Sarah Palin was born in 1964, and Barack Obama was born in 1961.
Therefore, Palin and Obama are boomers.
Joe Biden was born in 1942; he's a member of the Silent Generation (birth years 1925 to 1945), the same generation as John McCain (b. 1936).
If by "living in the boomers' shadow for 46 years," Thomas, you mean that you're 46 years old, then you're also a boomer.
Next time you decide to write an article so full of generalizations, stereotypes, weak logic, and ignorance, why don't you pick global warming? Your authority in this topic would be equally credible.

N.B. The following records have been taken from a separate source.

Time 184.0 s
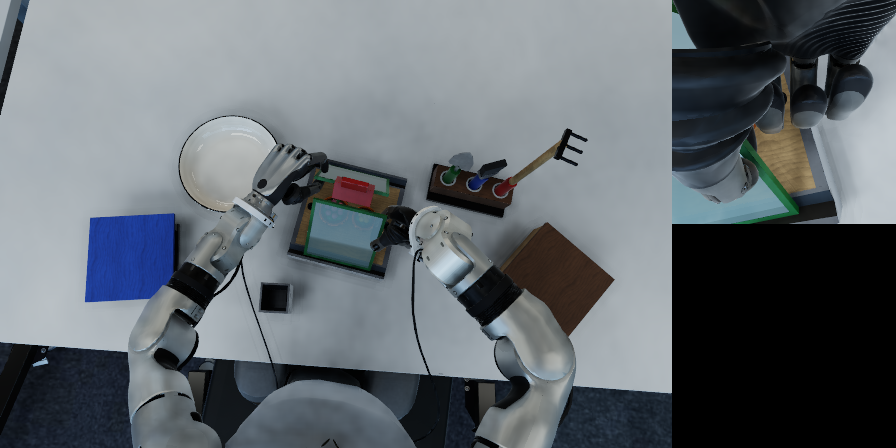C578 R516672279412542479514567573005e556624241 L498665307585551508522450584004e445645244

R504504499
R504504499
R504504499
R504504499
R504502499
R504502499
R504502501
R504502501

P.S. Lack of fiscal discipline in this country gained significant momentum under Nixon, Carter, Reagan, and Bush I (especially Reagan). Boomer Bill Clinton gave the nation its only balanced budget in 1999 after 30 years of deficit spending. All but Clinton are members of the G.I. Generation, the generation that also expanded Social Security (under Greenspan in 1983) and created Medicare in 1965 (two of the nation's most pressing unfunded liabilities).